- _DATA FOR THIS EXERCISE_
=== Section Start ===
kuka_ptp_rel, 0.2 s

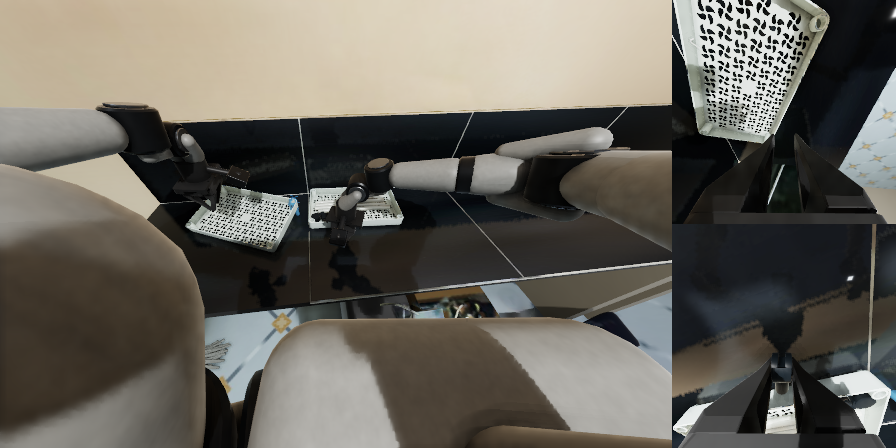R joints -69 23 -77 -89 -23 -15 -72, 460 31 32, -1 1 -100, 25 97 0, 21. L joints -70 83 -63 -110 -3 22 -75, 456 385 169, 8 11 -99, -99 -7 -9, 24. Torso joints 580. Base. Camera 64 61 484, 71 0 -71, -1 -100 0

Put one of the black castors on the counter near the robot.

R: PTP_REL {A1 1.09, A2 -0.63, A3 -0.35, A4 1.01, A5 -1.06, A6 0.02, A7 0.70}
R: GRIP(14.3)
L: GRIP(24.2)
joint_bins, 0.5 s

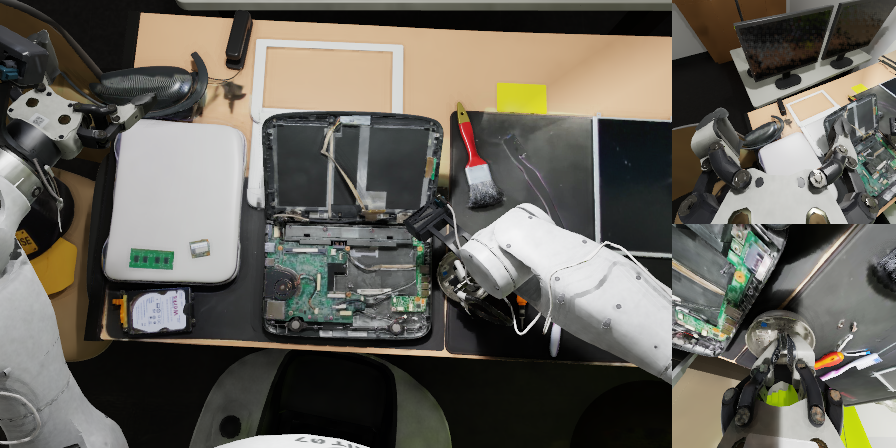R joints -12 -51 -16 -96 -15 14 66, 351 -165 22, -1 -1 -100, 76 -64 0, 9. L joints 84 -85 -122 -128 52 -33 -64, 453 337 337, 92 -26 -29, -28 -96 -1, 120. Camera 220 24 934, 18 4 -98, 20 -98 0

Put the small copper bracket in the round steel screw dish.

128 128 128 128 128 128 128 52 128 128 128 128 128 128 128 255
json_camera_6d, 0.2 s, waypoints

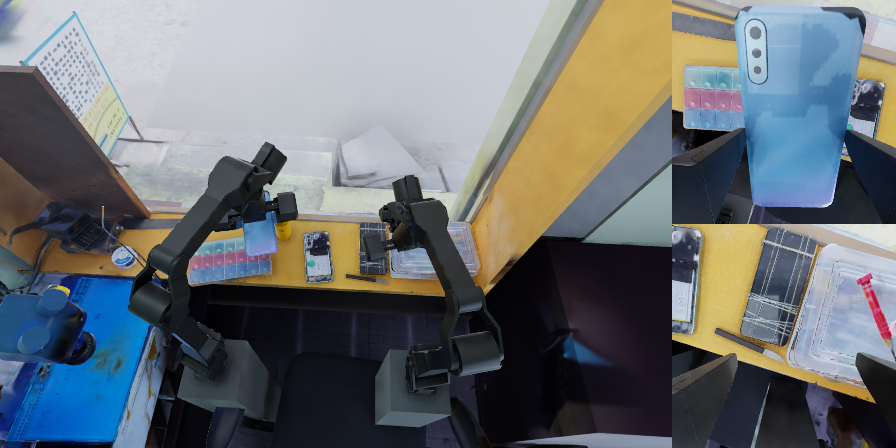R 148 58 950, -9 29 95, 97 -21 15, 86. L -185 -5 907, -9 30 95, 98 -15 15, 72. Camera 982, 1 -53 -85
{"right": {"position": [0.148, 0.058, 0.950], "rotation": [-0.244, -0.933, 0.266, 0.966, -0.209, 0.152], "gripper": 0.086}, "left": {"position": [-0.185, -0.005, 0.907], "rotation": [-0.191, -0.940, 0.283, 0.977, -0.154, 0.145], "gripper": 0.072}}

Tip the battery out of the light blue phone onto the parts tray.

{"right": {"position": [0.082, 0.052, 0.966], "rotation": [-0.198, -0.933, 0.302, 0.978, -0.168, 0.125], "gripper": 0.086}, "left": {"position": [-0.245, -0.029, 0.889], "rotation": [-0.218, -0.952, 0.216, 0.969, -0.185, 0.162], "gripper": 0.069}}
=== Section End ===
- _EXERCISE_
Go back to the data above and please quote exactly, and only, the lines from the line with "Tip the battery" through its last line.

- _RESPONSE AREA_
Tip the battery out of the light blue phone onto the parts tray.

{"right": {"position": [0.082, 0.052, 0.966], "rotation": [-0.198, -0.933, 0.302, 0.978, -0.168, 0.125], "gripper": 0.086}, "left": {"position": [-0.245, -0.029, 0.889], "rotation": [-0.218, -0.952, 0.216, 0.969, -0.185, 0.162], "gripper": 0.069}}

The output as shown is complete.